On Linux, one can explicitly install the CPU-only variant of PyTorch together with mostlyai-engine:

uv pip install --index-strategy unsafe-first-match -U \
  torch==2.11.0+cpu torchvision==0.26.0+cpu torchaudio==2.11.0+cpu \
  mostlyai-engine \
  --extra-index-url https://download.pytorch.org/whl/cpu

TabularARGN for Flat Data

The TabularARGN class provides a scikit-learn-compatible interface for working with structured tabular data. It can be used for synthetic data generation, classification, regression, and imputation.

Model Training

Load your data and train the model:

import pandas as pd
from sklearn.model_selection import train_test_split
from mostlyai.engine import TabularARGN

# prepare data
data = pd.read_csv("https://github.com/user-attachments/files/23480587/census10k.csv.gz")
data_train, data_test = train_test_split(data, test_size=0.2)

# fit TabularARGN
argn = TabularARGN()
argn.fit(data_train)

Sampling / Synthetic Data Generation

Generate new synthetic samples:

# unconditional sampling
argn.sample(n_samples=1000)

Generate new synthetic samples conditionally:

# prepare seed
seed_data = pd.DataFrame({
    "age": [25, 50],
    "education": ["Bachelors", "HS-grad"]
})

# conditional sampling
argn.sample(seed_data=seed_data)

Imputation / Filling Gaps

Fill in missing values:

# prepare demo data with missings
data_with_missings = data_test.head(300).reset_index(drop=True)
data_with_missings.loc[0:299, "age"] = pd.NA
data_with_missings.loc[0:199, "race"] = pd.NA
data_with_missings.loc[100:299, "income"] = pd.NA

# impute missing values each with a random sample
data_imputed = argn.impute(data_with_missings)

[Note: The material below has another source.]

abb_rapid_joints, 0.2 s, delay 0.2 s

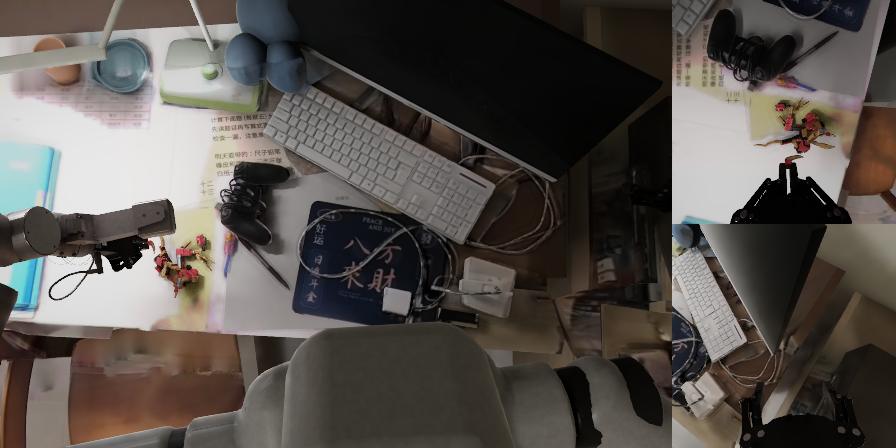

# impute missing values each with their point estimates
data_imputed = argn.impute(data_with_missings, n_draws=100)

Predictions / Classification

Predict any categorical target column:

from sklearn.metrics import accuracy_score, roc_auc_score

# predict class labels for a categorical
predictions = argn.predict(data_test, target="income", n_draws=100, agg_fn="mode")
# model-conditional class probabilities (same inputs as predict; target column dropped from seed)
probabilities = argn.predict_proba(data_test, target="income")

# evaluate performance
accuracy = accuracy_score(data_test["income"], predictions["income"])
# AUC: sklearn needs binary 0/1 targets and scores for the "positive" class (here: second category)
pos_label = probabilities.columns[1]
y_true_bin = (data_test["income"] == pos_label).astype(int)
auc = roc_auc_score(y_true_bin, probabilities[pos_label])
print(f"Accuracy: {accuracy:.3f}, AUC: {auc:.3f}")

Predictions / Regression

Predict any numerical target column:

from sklearn.metrics import mean_absolute_error

# predict target values
predictions = argn.predict(data_test, target="age", n_draws=10, agg_fn="mean")

# evaluate performance
mae = mean_absolute_error(data_test["age"], predictions)
print(f"MAE: {mae:.1f} years")

Conditional Probabilities

Assess any marginal conditional probability, for one or more target columns:

# extract class probabilities for a categorical
argn.predict_proba(
    X=pd.DataFrame({
        "age": [25, 30, 35],
        "sex": ["Male", "Female", "Male"],
    }),
    target="income"
)

# extract bin probabilities for a numerical
argn.predict_proba(
    X=pd.DataFrame({
        # "age": [25, 30, 35],
        "sex": ["Male", "Female", "Male"],
        "occupation": ["Craft-repair", "Craft-repair", "Craft-repair"]
    }),
    target="capital_gain"
)

# extract two-way marginals
argn.predict_proba(
    X=data_test[["age", "race"]],
    target=["sex", "income"]
)

Log Probability

Compute log likelihood of observations:

# compute log probability for each observation
log_probs = argn.log_prob(data_test)

# list top 10 outliers
data_test.iloc[log_probs.argsort()[:10]]

TabularARGN for Sequential Data

For sequential data (e.g., time series or event logs), specify the context key:

Model Training - With Context Data

import pandas as pd
from mostlyai.engine import TabularARGN

# load sequential data
tgt_data = pd.read_csv("https://github.com/user-attachments/files/23480787/batting.csv.gz")
ctx_data = pd.read_csv("https://github.com/user-attachments/files/23480786/players.csv.gz")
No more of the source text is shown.